İstanbul Ayazpaşa’da bulunan köşkle ilgili, uzun yıllar süren “çabalarla” yıkım kararı alınmış, yerine yapılacak yeni bir apartman projesi ilgili kurul tarafından onaylanmış, daha sonra mahalle sakinleri tarafından açılan bir dava ile yapının yıkımdan önce “maili inhidam” durumunda olmadığı saptanmış ve yıkım kararı verenler hakkında hem kamu davası açılmış ve hem de bu kişilere meslek odaları tarafından belli sürelerle meslekten men cezası verilmiştir. Söz konusu inşaat ise 7 yıl süren davadan sonra durdurulmuştur. Sonuçtan genel olarak kimsenin yarar sağlamadığı söylenebilir. Büyük rant sağlayacak olan mal sahibi, tamamlanma aşamasında olan yapıyı durdurmak zorunda kalmış ve yasal olarak yeni çözüm üretene kadar o parselde hiçbir fiziki müdahale yapamaz duruma gelmiştir. 7 yıl süren dava sırasında ve yıkımla, yeniden yapıma harcadığı kaynakları geri alması mümkün değildir. Pek çok meslek adamının sicili bu dava sonucunda yara almıştır. Devlet yıllar süren davalarla uğraşmış ve hepsinden önemlisi Latife Hanım köşkü yok olmuştur.

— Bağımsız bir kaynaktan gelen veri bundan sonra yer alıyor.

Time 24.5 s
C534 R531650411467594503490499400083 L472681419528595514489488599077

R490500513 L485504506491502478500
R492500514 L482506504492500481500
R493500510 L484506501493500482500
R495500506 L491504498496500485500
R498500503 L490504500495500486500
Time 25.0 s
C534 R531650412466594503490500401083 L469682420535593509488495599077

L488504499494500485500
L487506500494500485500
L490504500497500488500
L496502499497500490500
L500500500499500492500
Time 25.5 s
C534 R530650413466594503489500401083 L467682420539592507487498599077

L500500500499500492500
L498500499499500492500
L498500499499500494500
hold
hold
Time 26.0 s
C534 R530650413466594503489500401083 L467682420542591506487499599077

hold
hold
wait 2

5531 Sayılı kanuna göre; Ağaç İşleri Endüstri Mühendisleri ve Orman Endüstri Mühendisleri, evlerin ahşap bölümleri ve ahşap yapıların tüm aşamalarında yetkilidirler. Koruma alanında ahşap konusunda en azından eğitim görmüş teknik uzmanlar olarak, ortak çözümler üretmek mecburiyeti vardır ve ileride kanuni sıkıntılara sebep olmamak için de gereklidir.
Kanunun işlediği günlerin hepimizin hayatını kolaylaştırdığını göreceğimiz dönemler dileyerek, hepinize sağlıklı günler diliyorum, sevgili okurlarım.